Tenerla de nuevo entre sus dedos era como un regalo, como si dentro de sí pudiese oír su propia voz gritar "no la dejes ir".

Abrazarla se había vuelto natural para él, como si aquella fuese la forma idónea de sus brazos, algo en el acto se sentía nostálgico. Tenía esa rara sensación de haber encontrado algo en ella que le hacía falta y que ni siquiera sabía que estaba buscando.

Un sentimiento indescriptible le llenó el alma, sabía que iba más allá de la lujuria propia de su naturaleza. Era frío y era calor, era miedo y era necesidad, era demasiado para él, algo con lo que no podía lidiar y a lo que tampoco podía renunciar.

Pero esa dualidad en el espacio significaba otro punto débil, uno tiene que abrir la armadura para dejar entrar a otros, le sorprendió comprobar que la suya tenía fisuras.
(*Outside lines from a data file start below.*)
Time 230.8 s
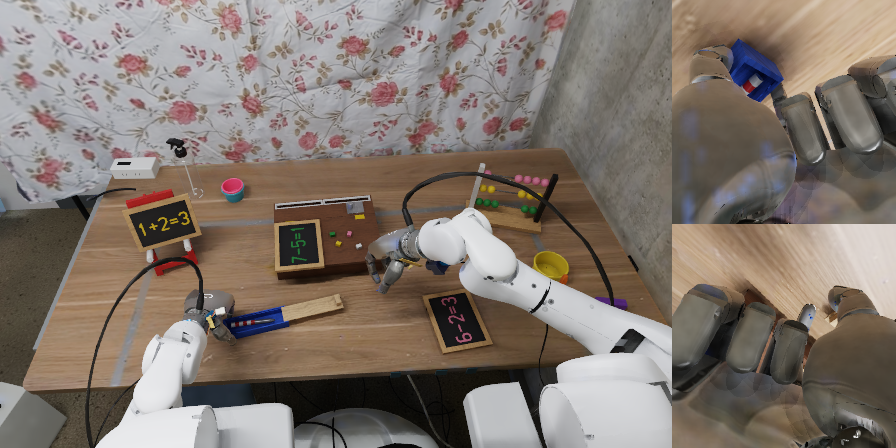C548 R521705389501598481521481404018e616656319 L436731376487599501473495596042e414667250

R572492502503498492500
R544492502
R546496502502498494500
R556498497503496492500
Por primera vez desde que dejó de ser un niño, Mitzuru Tashibana volvió a sentirse vulnerable y al comprobar esa necesidad que ella también tenía de él encontró el insufrible placer en serlo.

Entendió que lo que sostenía en ese entonces era su propia debilidad y si la soltaba, bien podía dejar de serlo, no obstante, si analizaba los eventos recientes, soltarla era más un acto de cobardía que de fortaleza.

Mitzuru era un firme creyente de que un hombre tiene la obligación de proteger lo que le importa, había fallado antes y alguien más tuvo que intervenir para salvarla, no podía darse ese lujo otra vez, porque no podía soportar ni siquiera la idea de que fuese destruida.

Y en ese momento, cuando las luces de la ciudad la iluminaron como si las emanase ella, ambos tenían una sola prioridad: Elizabeth.

Ella no quería su amor o su compasión, no buscaba otra cosa en él que así misma. Necesitaba reencontrarse puesto que los pedazos que le faltaban hacían que se tambaleara.

Se sentía como un lienzo en blanco por el que corría buscando cada gota de tinta que la convertía en ella y al acariciarle la silueta con sus manos Mitzuru volvía a dibujarla.

Él solo quería darle todo lo que tuviera, ella solo quería recuperarse a través de lo que había dejado en él.

Mientras lo recorría a besos, hasta encontrar sus labios y luego repartía mordidas por su cuello, buscaba a su propio yo y en las caricias de las yemas de sus dedos sobre los hombros de Mitzuru, dejaba en él su esencia para atraer la que sabía le había dejado por debajo de la piel.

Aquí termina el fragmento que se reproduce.